Kajovka’s endurance is legendary. In fact, in the conflicts to expel the Russians from Kherson the object was hit by Ukrainian missiles and continued to stand. The Moscow media remind that last November the dam was damaged by the explosion of the Himar rocket launched by the Ukrainian army. And they add that a series of blows to this structure would weaken its resistance enough to collapse.

However, this hypothesis is not approved by Ukrainian experts, who believe that it is impossible to demolish a dam of such proportions with the conventional weapons at the disposal of their army. “The weapons currently used by the Ukrainians to destroy roads and bridges are not enough”Jurij Sobolevski, the first vice-president of the Kherson Regional Council, told the digital media UP’.

The head of military espionage, Kyrylo Budanov, told the same newspaper last October that the dam was “really built with military actions in mind: it’s a capital structure with a margin of safety. It is very difficult to destroy it from the outside, it probably requires tactical nukes. But if there is access to this infrastructure, as Russian troops have, then it can be undermined from within.”
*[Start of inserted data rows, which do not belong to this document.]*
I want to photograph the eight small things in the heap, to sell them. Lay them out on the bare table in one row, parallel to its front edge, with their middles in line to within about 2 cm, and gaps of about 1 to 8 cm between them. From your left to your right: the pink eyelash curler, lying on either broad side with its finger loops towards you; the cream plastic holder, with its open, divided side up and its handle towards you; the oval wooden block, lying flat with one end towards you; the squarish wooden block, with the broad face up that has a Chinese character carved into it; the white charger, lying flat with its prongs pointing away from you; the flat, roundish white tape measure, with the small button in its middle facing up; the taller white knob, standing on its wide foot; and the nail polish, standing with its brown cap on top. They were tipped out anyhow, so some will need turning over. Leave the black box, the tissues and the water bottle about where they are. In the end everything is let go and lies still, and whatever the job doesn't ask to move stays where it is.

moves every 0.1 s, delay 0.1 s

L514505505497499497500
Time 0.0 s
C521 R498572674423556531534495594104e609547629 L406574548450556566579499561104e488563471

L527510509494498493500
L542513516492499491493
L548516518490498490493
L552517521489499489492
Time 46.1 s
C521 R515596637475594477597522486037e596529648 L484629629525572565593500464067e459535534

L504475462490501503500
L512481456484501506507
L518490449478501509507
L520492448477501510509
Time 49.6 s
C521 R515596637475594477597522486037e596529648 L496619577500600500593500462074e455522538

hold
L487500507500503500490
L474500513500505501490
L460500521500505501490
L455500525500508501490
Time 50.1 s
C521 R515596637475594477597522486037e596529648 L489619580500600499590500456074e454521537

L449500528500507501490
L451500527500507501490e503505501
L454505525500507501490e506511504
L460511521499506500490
This is the key that Zelensky’s government is currently considering. A few months ago, the president warned that Russian troops mined the locks of the reservoir and the base of the headquarters electric. The General Staff does not rule out that the cause of the collapse is the same mine or a more recent action by Russian military demolition experts, after Moscow approved the flood as a last resort against the announced Ukrainian counter-offensive in the Donetsk region.

Military sources claim that breaking through it required very precise knowledge of the dam’s weak points, along with very wide access to the facilities. Because, according to the data collected so far, the technicians suspect that the blasting, at least partially, could have been carried out from the inside, and not just by direct sabotage on the outer wall. “To destroy the Kakhov Dam, tens of tons of properly placed explosives are needed. You can’t place them somewhere nearby because they won’t do anything,” warned Budanov at that October meeting, where an expert on this type of operation specified that a six-ton ​​TNT detonation would only open a small hole in the concrete. wall. Technicians calculate that the Russians would need much larger amounts of explosives to breach the dam, or to cause enough damage for the water pressure to breach it.

While the Kremlin denies that the disaster in Kahovka was the result of its military action, in the minds of the Zelenskyi government, but also in the leadership of NATO, Stalin’s previous experience in stopping the advance of the Nazis through floods is remembered.

The National Academy of Sciences of Ukraine has already warned of the danger of the dam collapsing. According to his analysis, there would then be an “artificial and uncontrolled flood” that would flood both banks of the river, but especially the left area of ​​Kherson because their houses were located at a lower level of the ground. A perfect X-ray of what happened this Tuesday. The water, according to other estimates, will affect nearly a million people and dry up irrigation canals in a large area, including all of southern Kherson, the valuable Kalanchak rice fields, and even the Crimea. After the first devastating attack on the alluvial plains, Kherson already has water in the streets.

Source: La Vozde Galicia

Amelia

Amelia

I am Amelia James, a passionate journalist with a deep-rooted interest in current affairs. I have more than five years of experience in the media industry, working both as an author and editor for 24 Instant News. My main focus lies in international news, particularly regional conflicts and political issues around the world.